Any ideas on how I could improve the code, or if I can’t, why is Julia slow here?


#2

Try cross(A, B) = (string(a, b) for a in A for b in B).
This avoids string interpolation, and uses a generator instead of an array.


#3

Just note that you don’t need to avoid string interpolateion. The two are exactly the same.

julia> expand(:("$a$b"))
:((Base.string)(a, b))

#4

The performance blocks are in a combination of P, count_o and four_kinds. Not sure how to make them any faster.


#5

You appear to be using set in python and Array in julia and you are intersecting them. The Set should be the correct datastructure to use in julia.


#6

Using sets improved things a bit. So I modified combos to

function combos(items, n)
    Set(join(combo," ") for combo in combinations(items,n))
end

Now I get
19.393026 seconds (5.20 M allocations: 119.007 MB, 0.25% gc time)

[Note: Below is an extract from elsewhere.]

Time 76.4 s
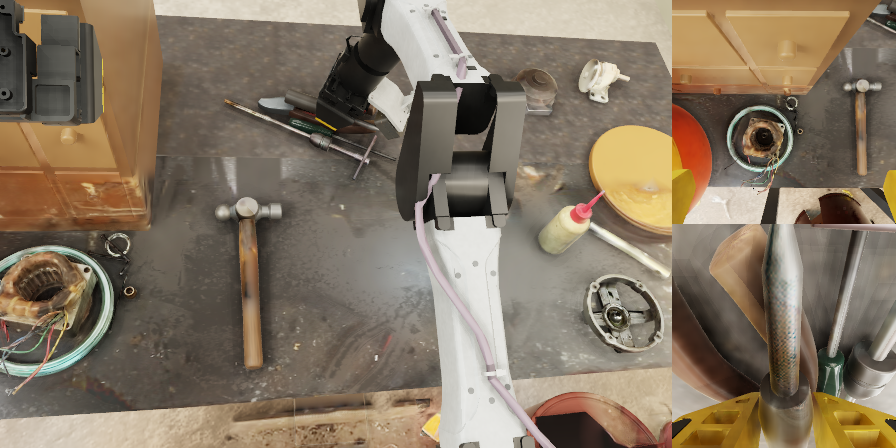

Certainly twice a fast as before, but not yet near python’s 4 seconds.


#7

You need a Set in cross too.


#8

That wouldn’t work, because combinations from StatsBase requires an indexable object, a Set is not indexable.


#9

Just doing Hands = combos(deck, 5) is already terribly slow.
I don’t understand why it’s necessary to convert these to strings.


#10

Doing combinations(deck, 5) seems to be much faster on Julia v0.6 (where it now lives in the Combinatorics.jl package).


#11

Basically each possible 5 card hand is represented as a string. This is keeping with the python implementation. Arguably, I could create a hand type and define operators on it. But that would be more code, and I would like to have simple (yet fast) tutorial. I am still puzzled as to why Julia is so much slower that python here (4 seconds total run time).
On my computer, the combo version with the Set ran at 17 seconds, while Array version ran 7 seconds. The Set implementation was faster, however, in the intersect.


#12

Can you post the current version of the code?


#13

By the way, the Python version is checking for a flush and the Julia for four hands. Not sure how much difference that makes.


#14

Did you actually check the function count_o? I’m not sure it works correctly:

julia> count_o(s,l)=count(x->x==l,s)
count_o (generic function with 1 method)

julia> count_o("ABCA", "A")
0

#15
julia> s = "ABCA"
"ABCA"

julia> count(x->x=="A", s)
0

julia> count(x->x=='A', s)
2

#16

Ignore me, this is irrevelant since

julia v0.5> [suit for suit in "ABCD"]
4-element Array{Char,1}:
 'A'
 'B'
 'C'
 'D'

#17

Defining

have_flush(hand) = any(suit->count_o(hand, suit) == 5, suits)

and reducing everything to

count(have_flush, Hands)

gives 6.1 seconds on my machine, compared to 4.9 for Python.


#18

This completely avoids the intersection though.


#19

On Julia 0.6 latest master, using an iterator for combos:

function combos(items, n)
    (join(combo, " ") for combo in combinations(items,n))
end

Hands = combos(deck, 5)

I get

julia> @time count(have_flush, Hands) // length(Hands)
  2.866761 seconds (36.41 M allocations: 1.628 GiB, 6.31% gc time)
33//16660

#20

I thought it is worth to elaborate more on what @dpsanders proposed.

Apart from using Set in the computations I think that the problem is that

four_kind(hand)=any(count_o(hand,rank) == 4 for rank in ranks)

uses ranks that is a global variable. Using local variable in your definition of four_kind like this:

function four_kind(hand)
    r::String = ranks
    any(count_o(hand,rank) == 4 for rank in r)
end

speeds things up.

@dpsanders definition of have_flush avoids this problem although global variable is used.